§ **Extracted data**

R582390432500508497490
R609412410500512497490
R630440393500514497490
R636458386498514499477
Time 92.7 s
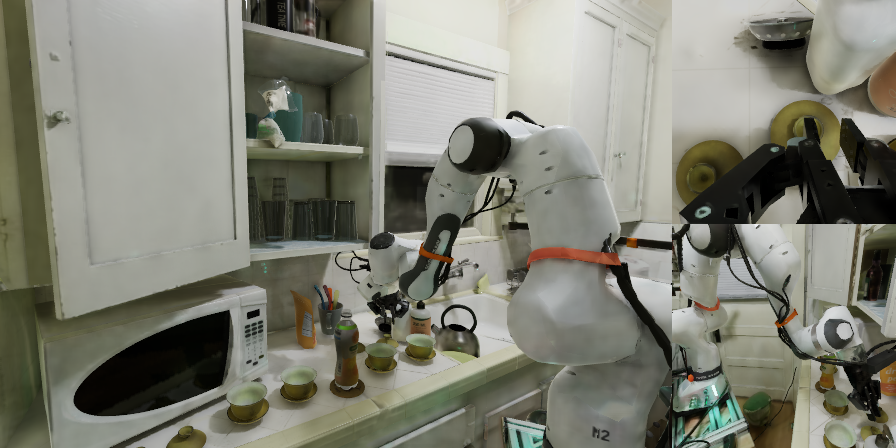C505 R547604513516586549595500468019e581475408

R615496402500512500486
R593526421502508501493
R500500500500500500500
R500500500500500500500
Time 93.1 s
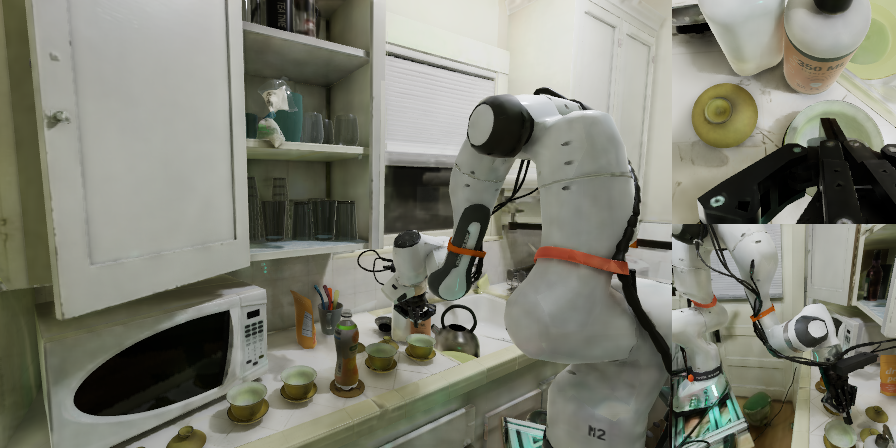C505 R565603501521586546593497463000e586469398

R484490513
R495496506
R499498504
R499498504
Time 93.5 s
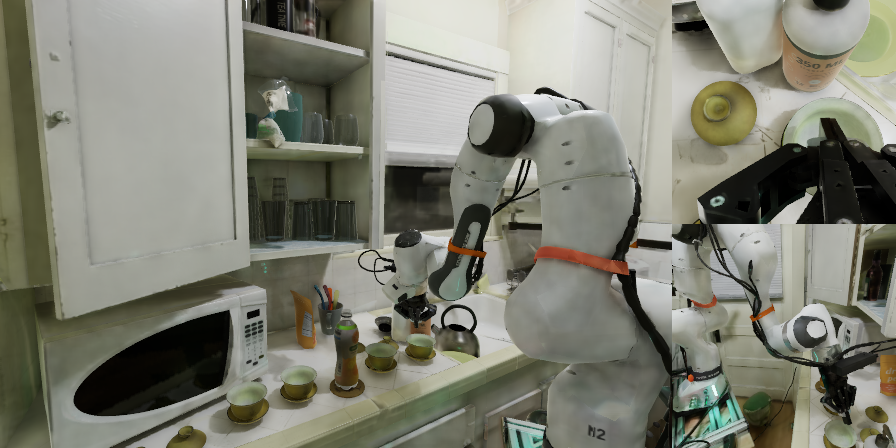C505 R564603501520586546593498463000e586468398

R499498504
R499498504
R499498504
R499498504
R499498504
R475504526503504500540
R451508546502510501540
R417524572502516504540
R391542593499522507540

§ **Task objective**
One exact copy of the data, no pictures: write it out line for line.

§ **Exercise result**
R582390432500508497490
R609412410500512497490
R630440393500514497490
R636458386498514499477
Time 92.7 s
C505 R547604513516586549595500468019e581475408

R615496402500512500486
R593526421502508501493
R500500500500500500500
R500500500500500500500
Time 93.1 s
C505 R565603501521586546593497463000e586469398

R484490513
R495496506
R499498504
R499498504
Time 93.5 s
C505 R564603501520586546593498463000e586468398

R499498504
R499498504
R499498504
R499498504
R499498504
R475504526503504500540
R451508546502510501540
R417524572502516504540
R391542593499522507540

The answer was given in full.